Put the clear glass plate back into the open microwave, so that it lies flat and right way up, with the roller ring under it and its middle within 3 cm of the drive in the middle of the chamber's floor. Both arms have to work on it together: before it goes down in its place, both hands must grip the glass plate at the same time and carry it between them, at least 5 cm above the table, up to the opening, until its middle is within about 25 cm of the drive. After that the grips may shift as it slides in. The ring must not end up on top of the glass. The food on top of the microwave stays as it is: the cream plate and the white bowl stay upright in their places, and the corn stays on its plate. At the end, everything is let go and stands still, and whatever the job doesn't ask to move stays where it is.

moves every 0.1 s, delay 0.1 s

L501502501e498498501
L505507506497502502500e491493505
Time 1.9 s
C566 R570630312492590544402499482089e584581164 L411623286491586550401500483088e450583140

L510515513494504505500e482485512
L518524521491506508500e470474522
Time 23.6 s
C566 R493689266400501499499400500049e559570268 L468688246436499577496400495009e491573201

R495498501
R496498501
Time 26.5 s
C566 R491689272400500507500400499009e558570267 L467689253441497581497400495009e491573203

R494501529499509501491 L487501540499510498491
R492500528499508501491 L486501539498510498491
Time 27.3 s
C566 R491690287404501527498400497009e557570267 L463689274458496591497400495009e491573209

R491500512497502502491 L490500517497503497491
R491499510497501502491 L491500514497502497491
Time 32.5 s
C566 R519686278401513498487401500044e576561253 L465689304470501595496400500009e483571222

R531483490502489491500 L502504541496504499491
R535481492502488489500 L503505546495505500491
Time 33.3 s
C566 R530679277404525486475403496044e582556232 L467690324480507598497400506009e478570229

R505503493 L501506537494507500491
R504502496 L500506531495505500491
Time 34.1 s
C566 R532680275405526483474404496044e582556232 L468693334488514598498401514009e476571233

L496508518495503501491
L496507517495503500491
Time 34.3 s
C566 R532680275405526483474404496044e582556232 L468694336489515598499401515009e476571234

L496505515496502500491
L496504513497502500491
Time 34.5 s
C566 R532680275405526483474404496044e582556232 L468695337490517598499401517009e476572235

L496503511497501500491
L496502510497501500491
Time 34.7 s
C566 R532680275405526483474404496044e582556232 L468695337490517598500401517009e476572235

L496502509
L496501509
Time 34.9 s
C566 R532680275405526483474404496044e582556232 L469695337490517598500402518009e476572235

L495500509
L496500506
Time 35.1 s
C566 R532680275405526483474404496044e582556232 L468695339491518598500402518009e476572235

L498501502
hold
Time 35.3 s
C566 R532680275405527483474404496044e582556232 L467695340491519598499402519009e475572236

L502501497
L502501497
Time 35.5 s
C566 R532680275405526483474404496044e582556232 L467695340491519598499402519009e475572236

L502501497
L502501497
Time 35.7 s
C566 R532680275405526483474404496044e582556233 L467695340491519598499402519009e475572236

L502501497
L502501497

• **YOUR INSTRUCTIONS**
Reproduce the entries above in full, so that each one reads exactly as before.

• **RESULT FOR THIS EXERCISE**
Put the clear glass plate back into the open microwave, so that it lies flat and right way up, with the roller ring under it and its middle within 3 cm of the drive in the middle of the chamber's floor. Both arms have to work on it together: before it goes down in its place, both hands must grip the glass plate at the same time and carry it between them, at least 5 cm above the table, up to the opening, until its middle is within about 25 cm of the drive. After that the grips may shift as it slides in. The ring must not end up on top of the glass. The food on top of the microwave stays as it is: the cream plate and the white bowl stay upright in their places, and the corn stays on its plate. At the end, everything is let go and stands still, and whatever the job doesn't ask to move stays where it is.

moves every 0.1 s, delay 0.1 s

L501502501e498498501
L505507506497502502500e491493505
Time 1.9 s
C566 R570630312492590544402499482089e584581164 L411623286491586550401500483088e450583140

L510515513494504505500e482485512
L518524521491506508500e470474522
Time 23.6 s
C566 R493689266400501499499400500049e559570268 L468688246436499577496400495009e491573201

R495498501
R496498501
Time 26.5 s
C566 R491689272400500507500400499009e558570267 L467689253441497581497400495009e491573203

R494501529499509501491 L487501540499510498491
R492500528499508501491 L486501539498510498491
Time 27.3 s
C566 R491690287404501527498400497009e557570267 L463689274458496591497400495009e491573209

R491500512497502502491 L490500517497503497491
R491499510497501502491 L491500514497502497491
Time 32.5 s
C566 R519686278401513498487401500044e576561253 L465689304470501595496400500009e483571222

R531483490502489491500 L502504541496504499491
R535481492502488489500 L503505546495505500491
Time 33.3 s
C566 R530679277404525486475403496044e582556232 L467690324480507598497400506009e478570229

R505503493 L501506537494507500491
R504502496 L500506531495505500491
Time 34.1 s
C566 R532680275405526483474404496044e582556232 L468693334488514598498401514009e476571233

L496508518495503501491
L496507517495503500491
Time 34.3 s
C566 R532680275405526483474404496044e582556232 L468694336489515598499401515009e476571234

L496505515496502500491
L496504513497502500491
Time 34.5 s
C566 R532680275405526483474404496044e582556232 L468695337490517598499401517009e476572235

L496503511497501500491
L496502510497501500491
Time 34.7 s
C566 R532680275405526483474404496044e582556232 L468695337490517598500401517009e476572235

L496502509
L496501509
Time 34.9 s
C566 R532680275405526483474404496044e582556232 L469695337490517598500402518009e476572235

L495500509
L496500506
Time 35.1 s
C566 R532680275405526483474404496044e582556232 L468695339491518598500402518009e476572235

L498501502
hold
Time 35.3 s
C566 R532680275405527483474404496044e582556232 L467695340491519598499402519009e475572236

L502501497
L502501497
Time 35.5 s
C566 R532680275405526483474404496044e582556232 L467695340491519598499402519009e475572236

L502501497
L502501497
Time 35.7 s
C566 R532680275405526483474404496044e582556233 L467695340491519598499402519009e475572236

L502501497
L502501497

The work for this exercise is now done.